I lie there for a moment, trying to gather up the strength and courage to go out and see Laila anyway. Then I hear her bed creak from her room. I move myself up on the bed until my head is pressed against the wall.

“Laila?” I say. “Are you up?”

No answer.

“Laila?” I say a little louder.

I push my ear harder against the wall.

“I want to talk to you,” I go on, trying not to slur my words. “I need to talk to you. Can I come over?”

Silence.

Then, “No.”

I shouldn’t be surprised at the rejection, but my drunk little heart feels the pinch.

I open my mouth to protest, to say something, anything to convince her, but I hear her sigh loudly. A sigh filled with sadness and longing.

“Go to sleep, James.”

And so I do.

Twenty-Two

JAMES

“Bloody hell, it’s freezing,” I mumble as I step out of the house.

“Not going to lie,” Magnus says, closing the door behind him, “I’m actually getting sick of this weather. Coldest January in a decade. I’m counting down the days to Morocco.”

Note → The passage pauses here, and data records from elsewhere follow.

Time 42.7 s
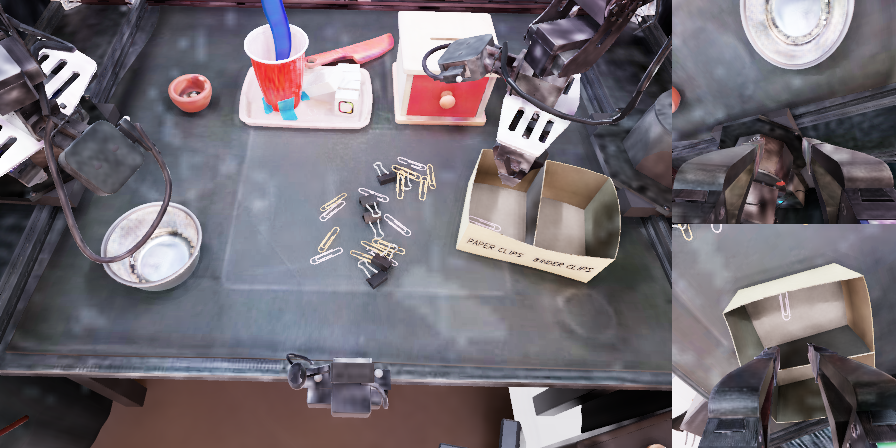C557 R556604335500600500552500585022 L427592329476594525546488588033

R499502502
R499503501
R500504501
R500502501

“So am I,” I admit. Next month the family is going to Morocco, and because the kids are going, that means I get to go. I’ve been craving sunshine like nothing else, and a week in the heat will do me a lot of good.

Unfortunately, it means that Laila will be going too.

Being around her now has become unbearable, and of course I have only myself to blame.

It’s been two weeks since I did the stupid thing where I didn’t reciprocate her feelings and said things in order to push her away, partly because I was protecting her and partly because I was protecting myself. In that time, and since Magnus let me know that the family is totally wise to our affair, I’ve been doing all I can to tell Laila both that I’m sorry and how I feel. I know laying out an “actually I love you too, and that’s what scared me the most because I realized how far gone I was” isn’t going to get me anywhere, but neither is a good old-fashioned apology. Laila refuses to be alone with me, and when we have to interact with each other there’s a fake pleasantness. No one in the house is buying it, which makes things extra awkward because everyone knows why Laila is acting that way, but of course no one is saying anything.